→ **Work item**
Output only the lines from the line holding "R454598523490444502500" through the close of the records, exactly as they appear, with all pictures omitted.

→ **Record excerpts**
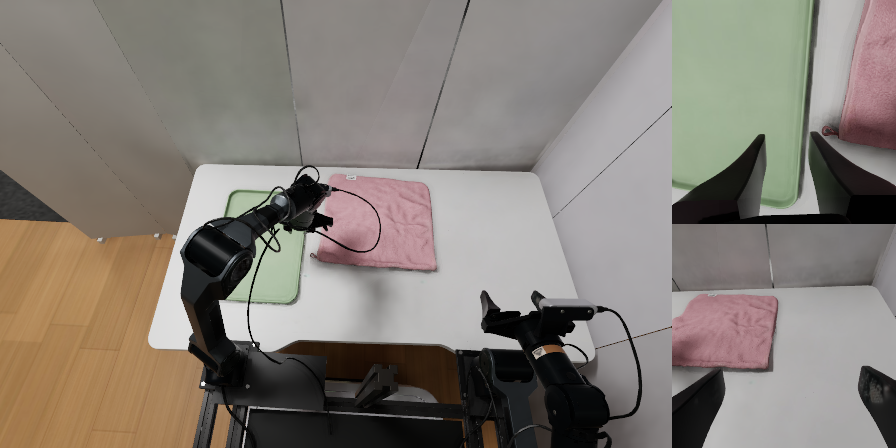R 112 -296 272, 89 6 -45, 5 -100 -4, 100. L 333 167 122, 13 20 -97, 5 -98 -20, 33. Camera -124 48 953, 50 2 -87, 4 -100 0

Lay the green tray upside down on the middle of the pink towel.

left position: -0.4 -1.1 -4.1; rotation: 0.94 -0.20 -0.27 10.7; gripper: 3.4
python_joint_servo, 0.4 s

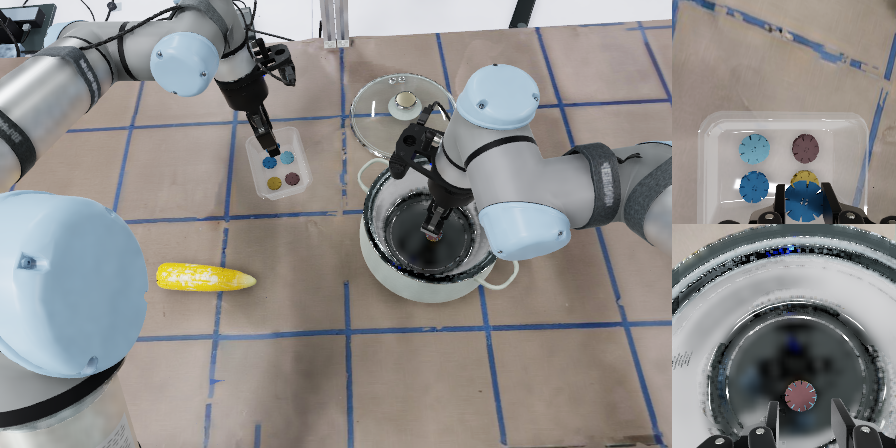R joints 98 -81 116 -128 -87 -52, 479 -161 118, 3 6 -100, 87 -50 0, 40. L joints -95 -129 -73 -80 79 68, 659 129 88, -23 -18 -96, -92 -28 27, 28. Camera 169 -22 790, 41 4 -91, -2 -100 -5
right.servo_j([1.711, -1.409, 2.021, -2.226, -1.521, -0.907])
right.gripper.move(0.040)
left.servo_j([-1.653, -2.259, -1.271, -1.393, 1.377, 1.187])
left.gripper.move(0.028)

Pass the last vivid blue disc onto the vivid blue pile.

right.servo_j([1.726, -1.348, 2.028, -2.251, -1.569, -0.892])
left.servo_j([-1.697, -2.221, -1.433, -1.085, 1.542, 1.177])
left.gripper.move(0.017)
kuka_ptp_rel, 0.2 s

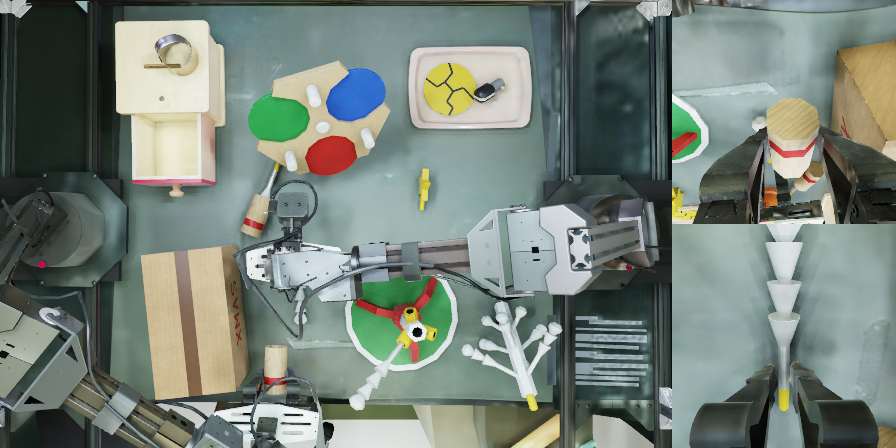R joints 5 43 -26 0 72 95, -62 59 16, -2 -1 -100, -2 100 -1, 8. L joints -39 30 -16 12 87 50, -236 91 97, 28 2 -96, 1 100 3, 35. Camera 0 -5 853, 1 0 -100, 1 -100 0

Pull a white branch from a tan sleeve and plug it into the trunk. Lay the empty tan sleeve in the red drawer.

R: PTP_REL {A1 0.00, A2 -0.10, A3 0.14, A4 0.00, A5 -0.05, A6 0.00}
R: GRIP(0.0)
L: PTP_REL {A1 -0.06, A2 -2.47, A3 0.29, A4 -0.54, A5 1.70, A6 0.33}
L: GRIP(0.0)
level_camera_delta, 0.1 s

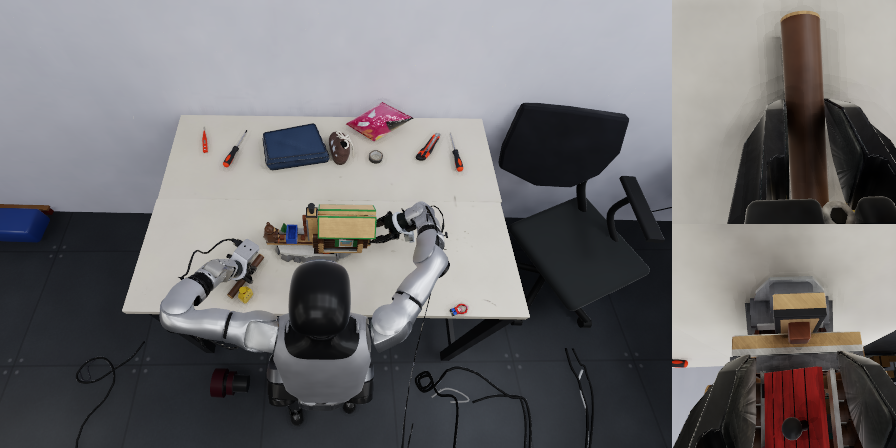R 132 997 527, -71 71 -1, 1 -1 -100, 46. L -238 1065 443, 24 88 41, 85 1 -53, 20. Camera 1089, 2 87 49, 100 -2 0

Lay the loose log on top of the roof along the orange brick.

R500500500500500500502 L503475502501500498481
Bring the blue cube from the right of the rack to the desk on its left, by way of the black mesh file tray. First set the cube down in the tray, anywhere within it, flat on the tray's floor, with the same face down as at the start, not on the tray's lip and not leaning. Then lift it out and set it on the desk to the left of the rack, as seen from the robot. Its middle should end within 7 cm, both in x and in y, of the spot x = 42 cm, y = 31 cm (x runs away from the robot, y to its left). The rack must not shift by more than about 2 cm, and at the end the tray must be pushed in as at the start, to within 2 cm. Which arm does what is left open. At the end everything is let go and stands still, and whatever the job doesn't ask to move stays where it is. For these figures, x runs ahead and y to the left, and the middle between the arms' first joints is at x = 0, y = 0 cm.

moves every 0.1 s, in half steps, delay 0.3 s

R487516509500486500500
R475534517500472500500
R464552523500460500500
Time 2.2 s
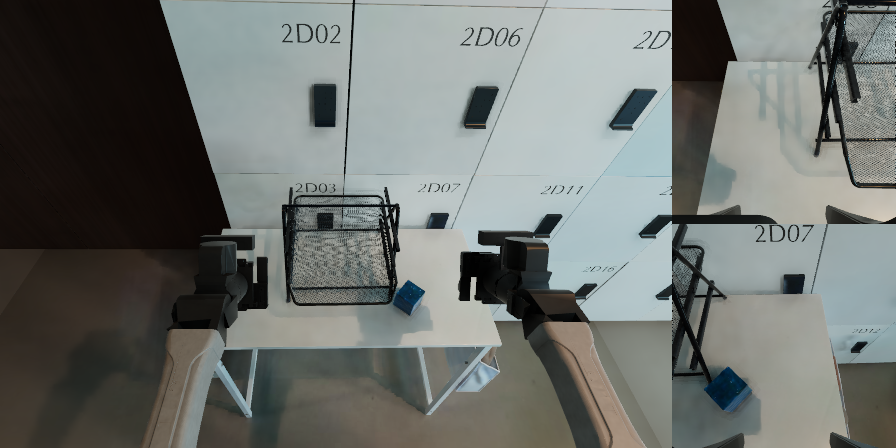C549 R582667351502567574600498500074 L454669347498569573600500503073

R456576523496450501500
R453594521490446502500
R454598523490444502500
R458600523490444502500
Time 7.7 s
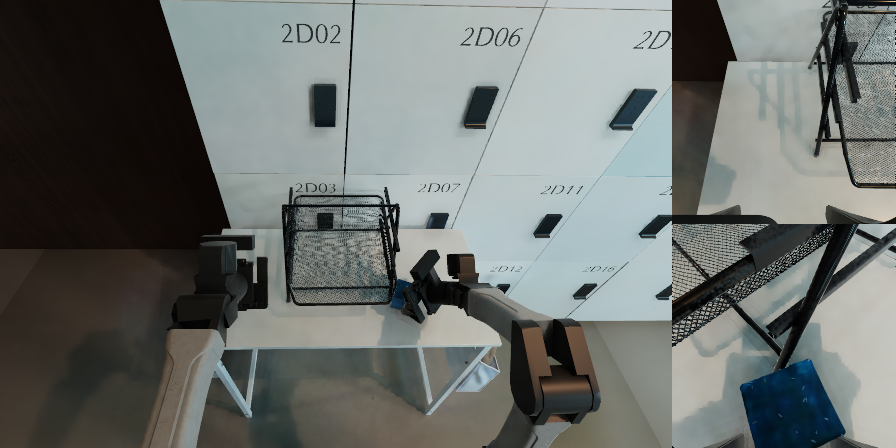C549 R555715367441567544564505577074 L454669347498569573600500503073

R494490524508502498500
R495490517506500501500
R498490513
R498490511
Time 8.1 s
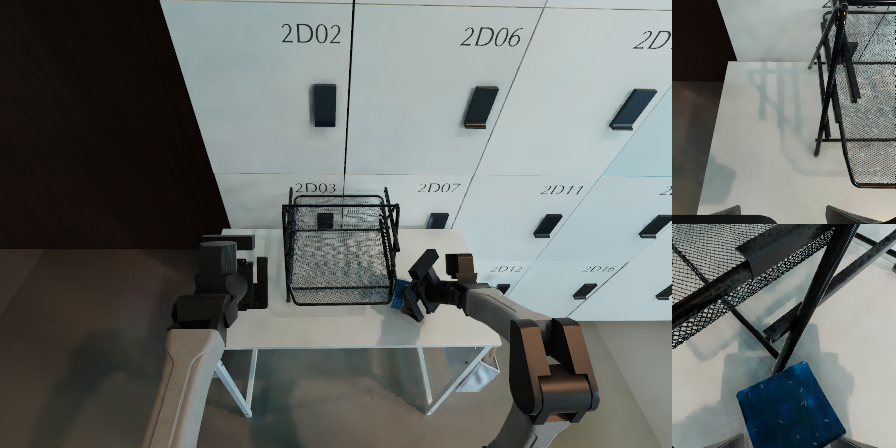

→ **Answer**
R454598523490444502500
R458600523490444502500
Time 7.7 s
C549 R555715367441567544564505577074 L454669347498569573600500503073

R494490524508502498500
R495490517506500501500
R498490513
R498490511
Time 8.1 s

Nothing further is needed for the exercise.